Armando e Mário esperavam com expectativa a resposta de Beatriz.
"Sim, senhor, está comigo as passagens. E está tudo certo. Mais alguma coisa, doutor?"
Armando sentia uma mistura de desapontamento e alivio, por talvez estar errado e ter sido apenas um sonho mas aliviado por que não era certo que ela descobriria a farsa e continuaria com ele. Ele só sabia de uma coisa, não entender como amou Beatriz de uma forma tão grande e tão rapidamente.
Seus pensamentos foram atrapalhados por Marcela que batia a porta e gritava por ele para abrir a porta.
"Betty, não deixe que ela me veja aqui. Diga que não estou."
"Mas, doutor... Tudo bem."
Mário o puxou para dentro da salinha de Betty para que Marcela não os visse.
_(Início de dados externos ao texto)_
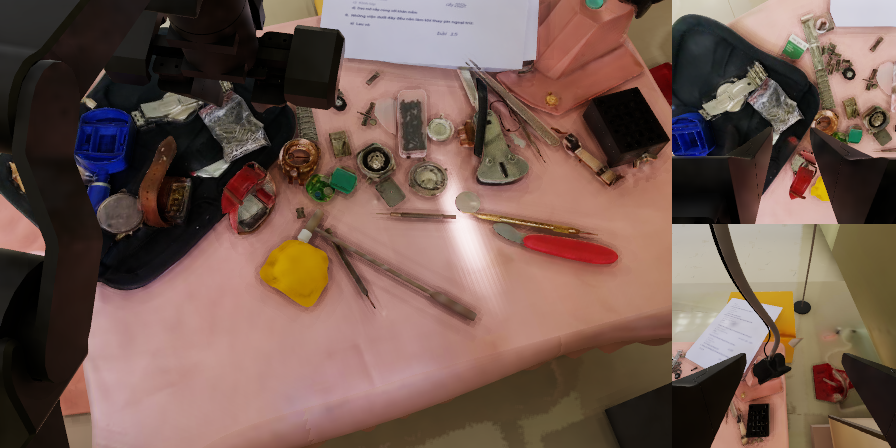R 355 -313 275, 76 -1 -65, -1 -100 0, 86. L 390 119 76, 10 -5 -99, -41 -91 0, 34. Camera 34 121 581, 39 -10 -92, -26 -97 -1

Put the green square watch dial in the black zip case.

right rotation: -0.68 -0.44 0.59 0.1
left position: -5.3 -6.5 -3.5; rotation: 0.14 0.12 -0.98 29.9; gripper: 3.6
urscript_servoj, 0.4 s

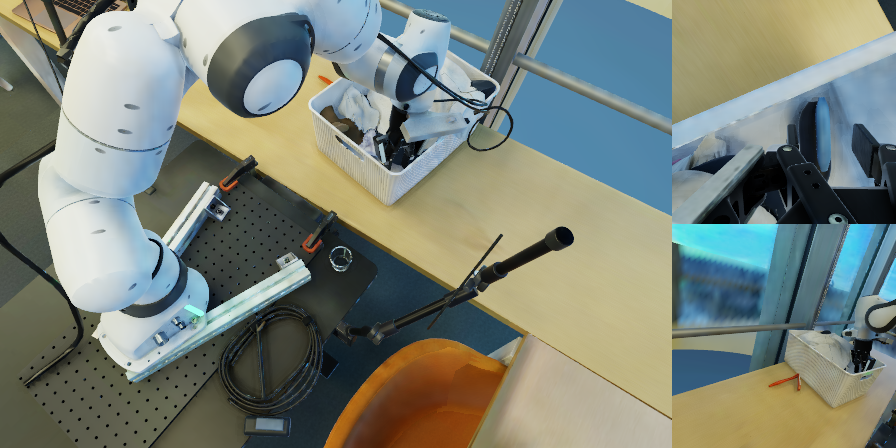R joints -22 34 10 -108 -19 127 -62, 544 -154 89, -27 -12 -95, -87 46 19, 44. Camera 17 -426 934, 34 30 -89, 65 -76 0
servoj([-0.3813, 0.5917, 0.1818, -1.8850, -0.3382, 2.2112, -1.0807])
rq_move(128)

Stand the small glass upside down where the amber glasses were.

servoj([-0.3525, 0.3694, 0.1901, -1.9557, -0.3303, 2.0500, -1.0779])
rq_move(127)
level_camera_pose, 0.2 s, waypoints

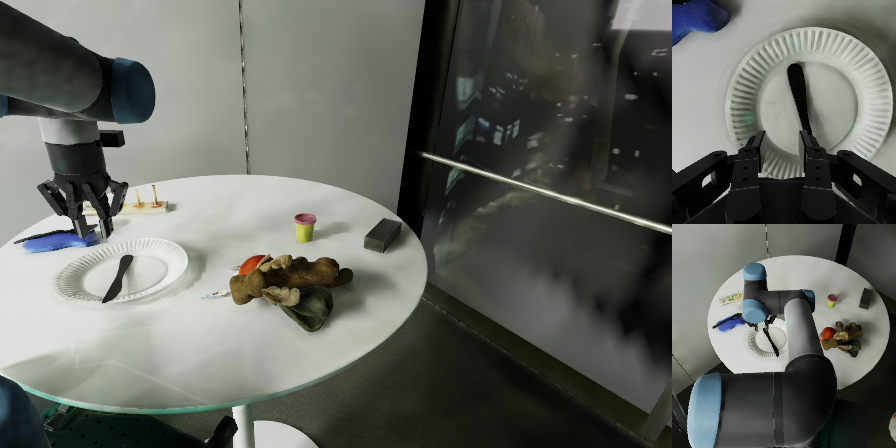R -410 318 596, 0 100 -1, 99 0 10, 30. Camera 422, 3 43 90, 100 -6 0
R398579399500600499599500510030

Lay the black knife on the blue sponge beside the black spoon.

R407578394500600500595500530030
"Você está louco, Armando? Ela vai armar um escândalo se você não aparecer. Você sabe ao menos o que está acontecendo?"
Antes que terminasse de falar, o telefone de Betty começou a tocar. Se atendesse Marcela saberia que tinha alguém ali e se continuasse tocando, sabia que Betty viria para atender, deixando provavelmente Marcela entrar.
Podia ouvir os gritos da noiva para Beatriz. Era humilhante, mas necessário, não poderia deixar Betty sofrer novamente.